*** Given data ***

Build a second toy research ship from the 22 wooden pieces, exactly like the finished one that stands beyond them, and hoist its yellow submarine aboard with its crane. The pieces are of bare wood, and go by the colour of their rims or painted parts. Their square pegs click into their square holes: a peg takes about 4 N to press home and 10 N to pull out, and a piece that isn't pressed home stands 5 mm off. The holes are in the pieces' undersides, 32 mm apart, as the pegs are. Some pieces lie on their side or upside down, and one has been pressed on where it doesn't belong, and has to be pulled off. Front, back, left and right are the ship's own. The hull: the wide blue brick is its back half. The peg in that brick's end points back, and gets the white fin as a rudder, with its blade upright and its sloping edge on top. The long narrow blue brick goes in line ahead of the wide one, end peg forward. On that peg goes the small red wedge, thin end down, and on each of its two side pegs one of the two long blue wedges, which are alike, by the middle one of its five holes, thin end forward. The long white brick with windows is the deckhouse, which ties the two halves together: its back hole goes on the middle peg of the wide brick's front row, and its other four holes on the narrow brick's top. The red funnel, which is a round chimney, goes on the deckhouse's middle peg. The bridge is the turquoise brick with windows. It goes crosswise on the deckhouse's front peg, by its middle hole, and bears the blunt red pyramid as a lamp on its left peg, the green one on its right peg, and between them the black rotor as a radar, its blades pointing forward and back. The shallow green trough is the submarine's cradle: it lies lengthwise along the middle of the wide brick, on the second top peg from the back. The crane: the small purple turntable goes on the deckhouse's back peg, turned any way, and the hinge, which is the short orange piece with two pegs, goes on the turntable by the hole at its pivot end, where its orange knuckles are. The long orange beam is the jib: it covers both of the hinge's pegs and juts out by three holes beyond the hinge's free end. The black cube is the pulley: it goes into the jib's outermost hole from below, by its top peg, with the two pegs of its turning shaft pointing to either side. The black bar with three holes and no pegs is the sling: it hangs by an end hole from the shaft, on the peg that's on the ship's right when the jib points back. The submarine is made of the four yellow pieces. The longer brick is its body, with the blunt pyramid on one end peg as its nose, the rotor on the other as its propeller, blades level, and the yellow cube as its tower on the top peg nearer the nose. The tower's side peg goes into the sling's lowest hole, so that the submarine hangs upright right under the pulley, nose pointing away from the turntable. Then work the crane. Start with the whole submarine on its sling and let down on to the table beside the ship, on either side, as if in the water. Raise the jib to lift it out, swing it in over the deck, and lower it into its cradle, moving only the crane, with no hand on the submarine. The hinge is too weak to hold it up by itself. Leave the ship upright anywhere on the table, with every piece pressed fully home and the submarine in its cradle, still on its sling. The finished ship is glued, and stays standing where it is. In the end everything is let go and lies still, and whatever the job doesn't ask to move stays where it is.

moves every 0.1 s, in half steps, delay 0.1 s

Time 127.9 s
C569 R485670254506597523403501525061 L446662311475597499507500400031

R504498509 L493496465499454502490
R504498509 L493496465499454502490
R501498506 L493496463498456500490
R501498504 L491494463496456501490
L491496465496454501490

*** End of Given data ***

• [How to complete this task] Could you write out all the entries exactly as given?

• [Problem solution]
Build a second toy research ship from the 22 wooden pieces, exactly like the finished one that stands beyond them, and hoist its yellow submarine aboard with its crane. The pieces are of bare wood, and go by the colour of their rims or painted parts. Their square pegs click into their square holes: a peg takes about 4 N to press home and 10 N to pull out, and a piece that isn't pressed home stands 5 mm off. The holes are in the pieces' undersides, 32 mm apart, as the pegs are. Some pieces lie on their side or upside down, and one has been pressed on where it doesn't belong, and has to be pulled off. Front, back, left and right are the ship's own. The hull: the wide blue brick is its back half. The peg in that brick's end points back, and gets the white fin as a rudder, with its blade upright and its sloping edge on top. The long narrow blue brick goes in line ahead of the wide one, end peg forward. On that peg goes the small red wedge, thin end down, and on each of its two side pegs one of the two long blue wedges, which are alike, by the middle one of its five holes, thin end forward. The long white brick with windows is the deckhouse, which ties the two halves together: its back hole goes on the middle peg of the wide brick's front row, and its other four holes on the narrow brick's top. The red funnel, which is a round chimney, goes on the deckhouse's middle peg. The bridge is the turquoise brick with windows. It goes crosswise on the deckhouse's front peg, by its middle hole, and bears the blunt red pyramid as a lamp on its left peg, the green one on its right peg, and between them the black rotor as a radar, its blades pointing forward and back. The shallow green trough is the submarine's cradle: it lies lengthwise along the middle of the wide brick, on the second top peg from the back. The crane: the small purple turntable goes on the deckhouse's back peg, turned any way, and the hinge, which is the short orange piece with two pegs, goes on the turntable by the hole at its pivot end, where its orange knuckles are. The long orange beam is the jib: it covers both of the hinge's pegs and juts out by three holes beyond the hinge's free end. The black cube is the pulley: it goes into the jib's outermost hole from below, by its top peg, with the two pegs of its turning shaft pointing to either side. The black bar with three holes and no pegs is the sling: it hangs by an end hole from the shaft, on the peg that's on the ship's right when the jib points back. The submarine is made of the four yellow pieces. The longer brick is its body, with the blunt pyramid on one end peg as its nose, the rotor on the other as its propeller, blades level, and the yellow cube as its tower on the top peg nearer the nose. The tower's side peg goes into the sling's lowest hole, so that the submarine hangs upright right under the pulley, nose pointing away from the turntable. Then work the crane. Start with the whole submarine on its sling and let down on to the table beside the ship, on either side, as if in the water. Raise the jib to lift it out, swing it in over the deck, and lower it into its cradle, moving only the crane, with no hand on the submarine. The hinge is too weak to hold it up by itself. Leave the ship upright anywhere on the table, with every piece pressed fully home and the submarine in its cradle, still on its sling. The finished ship is glued, and stays standing where it is. In the end everything is let go and lies still, and whatever the job doesn't ask to move stays where it is.

moves every 0.1 s, in half steps, delay 0.1 s

Time 127.9 s
C569 R485670254506597523403501525061 L446662311475597499507500400031

R504498509 L493496465499454502490
R504498509 L493496465499454502490
R501498506 L493496463498456500490
R501498504 L491494463496456501490
L491496465496454501490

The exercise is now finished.